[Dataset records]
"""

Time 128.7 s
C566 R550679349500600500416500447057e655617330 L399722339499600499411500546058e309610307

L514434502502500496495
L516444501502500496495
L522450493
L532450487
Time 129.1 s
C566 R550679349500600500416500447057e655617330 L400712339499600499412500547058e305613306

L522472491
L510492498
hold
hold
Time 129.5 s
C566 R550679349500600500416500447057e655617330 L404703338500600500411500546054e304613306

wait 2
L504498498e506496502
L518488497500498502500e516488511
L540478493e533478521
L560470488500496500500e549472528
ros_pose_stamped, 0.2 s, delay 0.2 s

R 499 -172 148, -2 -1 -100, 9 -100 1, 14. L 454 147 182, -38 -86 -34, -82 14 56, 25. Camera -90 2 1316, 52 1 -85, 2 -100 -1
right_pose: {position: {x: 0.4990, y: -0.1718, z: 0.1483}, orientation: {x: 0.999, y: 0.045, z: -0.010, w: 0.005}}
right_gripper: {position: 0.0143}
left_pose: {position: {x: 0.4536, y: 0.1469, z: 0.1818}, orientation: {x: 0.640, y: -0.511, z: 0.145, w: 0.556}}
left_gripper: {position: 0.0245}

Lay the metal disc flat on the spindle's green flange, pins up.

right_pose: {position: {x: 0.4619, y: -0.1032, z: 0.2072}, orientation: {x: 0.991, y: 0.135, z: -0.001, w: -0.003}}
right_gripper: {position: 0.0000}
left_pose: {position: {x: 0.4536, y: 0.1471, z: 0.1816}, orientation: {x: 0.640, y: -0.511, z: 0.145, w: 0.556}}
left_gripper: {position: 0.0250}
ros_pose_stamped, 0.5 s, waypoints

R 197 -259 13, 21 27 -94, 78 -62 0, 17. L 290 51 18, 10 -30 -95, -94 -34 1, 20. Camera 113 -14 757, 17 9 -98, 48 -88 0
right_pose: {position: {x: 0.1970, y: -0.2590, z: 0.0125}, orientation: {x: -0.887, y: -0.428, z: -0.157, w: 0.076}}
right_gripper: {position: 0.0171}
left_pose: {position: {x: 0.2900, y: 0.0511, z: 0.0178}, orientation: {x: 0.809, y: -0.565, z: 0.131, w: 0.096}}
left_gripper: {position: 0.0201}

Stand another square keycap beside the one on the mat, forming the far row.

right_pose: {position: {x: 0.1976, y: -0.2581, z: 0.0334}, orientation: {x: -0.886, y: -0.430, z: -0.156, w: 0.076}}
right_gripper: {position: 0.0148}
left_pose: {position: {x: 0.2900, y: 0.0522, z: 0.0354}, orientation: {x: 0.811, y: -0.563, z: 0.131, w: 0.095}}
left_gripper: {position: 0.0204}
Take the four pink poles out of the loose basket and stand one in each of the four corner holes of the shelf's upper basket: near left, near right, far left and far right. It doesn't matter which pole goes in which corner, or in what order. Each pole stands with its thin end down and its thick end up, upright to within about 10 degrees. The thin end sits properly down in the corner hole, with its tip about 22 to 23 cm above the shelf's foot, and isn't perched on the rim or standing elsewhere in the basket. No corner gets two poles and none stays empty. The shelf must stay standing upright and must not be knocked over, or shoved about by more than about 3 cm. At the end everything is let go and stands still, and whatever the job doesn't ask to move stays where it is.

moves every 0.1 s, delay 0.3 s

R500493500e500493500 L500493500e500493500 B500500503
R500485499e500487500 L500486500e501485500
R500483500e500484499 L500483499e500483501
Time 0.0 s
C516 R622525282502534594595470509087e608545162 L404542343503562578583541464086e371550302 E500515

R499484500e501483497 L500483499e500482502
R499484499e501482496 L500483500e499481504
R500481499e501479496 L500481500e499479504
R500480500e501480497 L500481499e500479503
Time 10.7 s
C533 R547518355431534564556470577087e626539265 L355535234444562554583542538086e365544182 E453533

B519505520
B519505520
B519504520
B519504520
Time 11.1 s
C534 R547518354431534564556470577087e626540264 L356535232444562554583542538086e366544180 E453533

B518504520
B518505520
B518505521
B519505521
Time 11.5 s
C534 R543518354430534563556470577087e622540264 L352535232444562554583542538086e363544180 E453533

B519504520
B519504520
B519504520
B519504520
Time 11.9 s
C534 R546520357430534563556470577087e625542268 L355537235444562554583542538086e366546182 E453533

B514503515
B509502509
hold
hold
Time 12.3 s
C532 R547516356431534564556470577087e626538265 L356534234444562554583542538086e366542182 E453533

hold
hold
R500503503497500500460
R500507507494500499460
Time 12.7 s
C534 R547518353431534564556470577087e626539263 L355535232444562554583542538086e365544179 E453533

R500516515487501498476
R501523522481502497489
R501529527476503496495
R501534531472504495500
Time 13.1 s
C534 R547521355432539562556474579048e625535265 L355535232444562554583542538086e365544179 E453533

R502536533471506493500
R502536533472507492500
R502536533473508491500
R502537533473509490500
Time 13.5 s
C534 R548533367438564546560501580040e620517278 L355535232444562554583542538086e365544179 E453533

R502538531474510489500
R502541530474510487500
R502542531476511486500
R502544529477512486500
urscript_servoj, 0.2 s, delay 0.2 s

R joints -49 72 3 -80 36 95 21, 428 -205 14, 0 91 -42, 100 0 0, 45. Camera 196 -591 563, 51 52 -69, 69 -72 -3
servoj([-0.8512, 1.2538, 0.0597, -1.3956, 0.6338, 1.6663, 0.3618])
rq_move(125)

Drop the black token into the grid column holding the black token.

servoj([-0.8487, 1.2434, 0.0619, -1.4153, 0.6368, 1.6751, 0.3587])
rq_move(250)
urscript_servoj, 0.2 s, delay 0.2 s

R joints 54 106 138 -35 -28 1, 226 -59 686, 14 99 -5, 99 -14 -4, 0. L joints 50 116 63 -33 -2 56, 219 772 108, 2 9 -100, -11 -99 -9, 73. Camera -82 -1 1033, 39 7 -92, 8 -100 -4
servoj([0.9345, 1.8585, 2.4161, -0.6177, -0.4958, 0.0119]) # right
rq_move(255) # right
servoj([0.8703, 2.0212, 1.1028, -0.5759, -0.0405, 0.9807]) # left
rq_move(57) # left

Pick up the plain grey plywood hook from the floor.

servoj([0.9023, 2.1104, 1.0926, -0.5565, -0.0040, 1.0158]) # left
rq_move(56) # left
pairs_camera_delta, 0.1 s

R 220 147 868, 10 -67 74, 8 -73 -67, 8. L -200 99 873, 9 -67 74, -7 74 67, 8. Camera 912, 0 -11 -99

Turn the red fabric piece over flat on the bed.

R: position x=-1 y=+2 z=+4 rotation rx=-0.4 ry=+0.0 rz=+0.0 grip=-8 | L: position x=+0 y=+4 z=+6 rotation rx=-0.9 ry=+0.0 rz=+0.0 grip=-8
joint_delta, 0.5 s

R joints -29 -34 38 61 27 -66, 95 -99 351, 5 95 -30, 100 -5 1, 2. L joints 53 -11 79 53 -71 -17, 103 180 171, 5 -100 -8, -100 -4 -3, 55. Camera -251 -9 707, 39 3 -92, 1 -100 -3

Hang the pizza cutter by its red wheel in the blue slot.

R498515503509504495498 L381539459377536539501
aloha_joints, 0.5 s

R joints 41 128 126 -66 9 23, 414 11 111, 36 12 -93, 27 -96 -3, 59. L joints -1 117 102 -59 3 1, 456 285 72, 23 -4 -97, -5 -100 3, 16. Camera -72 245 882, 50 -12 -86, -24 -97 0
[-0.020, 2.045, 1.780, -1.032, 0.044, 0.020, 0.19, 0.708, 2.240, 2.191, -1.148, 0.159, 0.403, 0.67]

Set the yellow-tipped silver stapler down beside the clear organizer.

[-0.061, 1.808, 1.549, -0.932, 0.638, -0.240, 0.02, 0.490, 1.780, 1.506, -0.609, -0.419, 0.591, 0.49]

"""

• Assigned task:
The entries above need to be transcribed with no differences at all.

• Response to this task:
Time 128.7 s
C566 R550679349500600500416500447057e655617330 L399722339499600499411500546058e309610307

L514434502502500496495
L516444501502500496495
L522450493
L532450487
Time 129.1 s
C566 R550679349500600500416500447057e655617330 L400712339499600499412500547058e305613306

L522472491
L510492498
hold
hold
Time 129.5 s
C566 R550679349500600500416500447057e655617330 L404703338500600500411500546054e304613306

wait 2
L504498498e506496502
L518488497500498502500e516488511
L540478493e533478521
L560470488500496500500e549472528
ros_pose_stamped, 0.2 s, delay 0.2 s

R 499 -172 148, -2 -1 -100, 9 -100 1, 14. L 454 147 182, -38 -86 -34, -82 14 56, 25. Camera -90 2 1316, 52 1 -85, 2 -100 -1
right_pose: {position: {x: 0.4990, y: -0.1718, z: 0.1483}, orientation: {x: 0.999, y: 0.045, z: -0.010, w: 0.005}}
right_gripper: {position: 0.0143}
left_pose: {position: {x: 0.4536, y: 0.1469, z: 0.1818}, orientation: {x: 0.640, y: -0.511, z: 0.145, w: 0.556}}
left_gripper: {position: 0.0245}

Lay the metal disc flat on the spindle's green flange, pins up.

right_pose: {position: {x: 0.4619, y: -0.1032, z: 0.2072}, orientation: {x: 0.991, y: 0.135, z: -0.001, w: -0.003}}
right_gripper: {position: 0.0000}
left_pose: {position: {x: 0.4536, y: 0.1471, z: 0.1816}, orientation: {x: 0.640, y: -0.511, z: 0.145, w: 0.556}}
left_gripper: {position: 0.0250}
ros_pose_stamped, 0.5 s, waypoints

R 197 -259 13, 21 27 -94, 78 -62 0, 17. L 290 51 18, 10 -30 -95, -94 -34 1, 20. Camera 113 -14 757, 17 9 -98, 48 -88 0
right_pose: {position: {x: 0.1970, y: -0.2590, z: 0.0125}, orientation: {x: -0.887, y: -0.428, z: -0.157, w: 0.076}}
right_gripper: {position: 0.0171}
left_pose: {position: {x: 0.2900, y: 0.0511, z: 0.0178}, orientation: {x: 0.809, y: -0.565, z: 0.131, w: 0.096}}
left_gripper: {position: 0.0201}

Stand another square keycap beside the one on the mat, forming the far row.

right_pose: {position: {x: 0.1976, y: -0.2581, z: 0.0334}, orientation: {x: -0.886, y: -0.430, z: -0.156, w: 0.076}}
right_gripper: {position: 0.0148}
left_pose: {position: {x: 0.2900, y: 0.0522, z: 0.0354}, orientation: {x: 0.811, y: -0.563, z: 0.131, w: 0.095}}
left_gripper: {position: 0.0204}
Take the four pink poles out of the loose basket and stand one in each of the four corner holes of the shelf's upper basket: near left, near right, far left and far right. It doesn't matter which pole goes in which corner, or in what order. Each pole stands with its thin end down and its thick end up, upright to within about 10 degrees. The thin end sits properly down in the corner hole, with its tip about 22 to 23 cm above the shelf's foot, and isn't perched on the rim or standing elsewhere in the basket. No corner gets two poles and none stays empty. The shelf must stay standing upright and must not be knocked over, or shoved about by more than about 3 cm. At the end everything is let go and stands still, and whatever the job doesn't ask to move stays where it is.

moves every 0.1 s, delay 0.3 s

R500493500e500493500 L500493500e500493500 B500500503
R500485499e500487500 L500486500e501485500
R500483500e500484499 L500483499e500483501
Time 0.0 s
C516 R622525282502534594595470509087e608545162 L404542343503562578583541464086e371550302 E500515

R499484500e501483497 L500483499e500482502
R499484499e501482496 L500483500e499481504
R500481499e501479496 L500481500e499479504
R500480500e501480497 L500481499e500479503
Time 10.7 s
C533 R547518355431534564556470577087e626539265 L355535234444562554583542538086e365544182 E453533

B519505520
B519505520
B519504520
B519504520
Time 11.1 s
C534 R547518354431534564556470577087e626540264 L356535232444562554583542538086e366544180 E453533

B518504520
B518505520
B518505521
B519505521
Time 11.5 s
C534 R543518354430534563556470577087e622540264 L352535232444562554583542538086e363544180 E453533

B519504520
B519504520
B519504520
B519504520
Time 11.9 s
C534 R546520357430534563556470577087e625542268 L355537235444562554583542538086e366546182 E453533

B514503515
B509502509
hold
hold
Time 12.3 s
C532 R547516356431534564556470577087e626538265 L356534234444562554583542538086e366542182 E453533

hold
hold
R500503503497500500460
R500507507494500499460
Time 12.7 s
C534 R547518353431534564556470577087e626539263 L355535232444562554583542538086e365544179 E453533

R500516515487501498476
R501523522481502497489
R501529527476503496495
R501534531472504495500
Time 13.1 s
C534 R547521355432539562556474579048e625535265 L355535232444562554583542538086e365544179 E453533

R502536533471506493500
R502536533472507492500
R502536533473508491500
R502537533473509490500
Time 13.5 s
C534 R548533367438564546560501580040e620517278 L355535232444562554583542538086e365544179 E453533

R502538531474510489500
R502541530474510487500
R502542531476511486500
R502544529477512486500
urscript_servoj, 0.2 s, delay 0.2 s

R joints -49 72 3 -80 36 95 21, 428 -205 14, 0 91 -42, 100 0 0, 45. Camera 196 -591 563, 51 52 -69, 69 -72 -3
servoj([-0.8512, 1.2538, 0.0597, -1.3956, 0.6338, 1.6663, 0.3618])
rq_move(125)

Drop the black token into the grid column holding the black token.

servoj([-0.8487, 1.2434, 0.0619, -1.4153, 0.6368, 1.6751, 0.3587])
rq_move(250)
urscript_servoj, 0.2 s, delay 0.2 s

R joints 54 106 138 -35 -28 1, 226 -59 686, 14 99 -5, 99 -14 -4, 0. L joints 50 116 63 -33 -2 56, 219 772 108, 2 9 -100, -11 -99 -9, 73. Camera -82 -1 1033, 39 7 -92, 8 -100 -4
servoj([0.9345, 1.8585, 2.4161, -0.6177, -0.4958, 0.0119]) # right
rq_move(255) # right
servoj([0.8703, 2.0212, 1.1028, -0.5759, -0.0405, 0.9807]) # left
rq_move(57) # left

Pick up the plain grey plywood hook from the floor.

servoj([0.9023, 2.1104, 1.0926, -0.5565, -0.0040, 1.0158]) # left
rq_move(56) # left
pairs_camera_delta, 0.1 s

R 220 147 868, 10 -67 74, 8 -73 -67, 8. L -200 99 873, 9 -67 74, -7 74 67, 8. Camera 912, 0 -11 -99

Turn the red fabric piece over flat on the bed.

R: position x=-1 y=+2 z=+4 rotation rx=-0.4 ry=+0.0 rz=+0.0 grip=-8 | L: position x=+0 y=+4 z=+6 rotation rx=-0.9 ry=+0.0 rz=+0.0 grip=-8
joint_delta, 0.5 s

R joints -29 -34 38 61 27 -66, 95 -99 351, 5 95 -30, 100 -5 1, 2. L joints 53 -11 79 53 -71 -17, 103 180 171, 5 -100 -8, -100 -4 -3, 55. Camera -251 -9 707, 39 3 -92, 1 -100 -3

Hang the pizza cutter by its red wheel in the blue slot.

R498515503509504495498 L381539459377536539501
aloha_joints, 0.5 s

R joints 41 128 126 -66 9 23, 414 11 111, 36 12 -93, 27 -96 -3, 59. L joints -1 117 102 -59 3 1, 456 285 72, 23 -4 -97, -5 -100 3, 16. Camera -72 245 882, 50 -12 -86, -24 -97 0
[-0.020, 2.045, 1.780, -1.032, 0.044, 0.020, 0.19, 0.708, 2.240, 2.191, -1.148, 0.159, 0.403, 0.67]

Set the yellow-tipped silver stapler down beside the clear organizer.

[-0.061, 1.808, 1.549, -0.932, 0.638, -0.240, 0.02, 0.490, 1.780, 1.506, -0.609, -0.419, 0.591, 0.49]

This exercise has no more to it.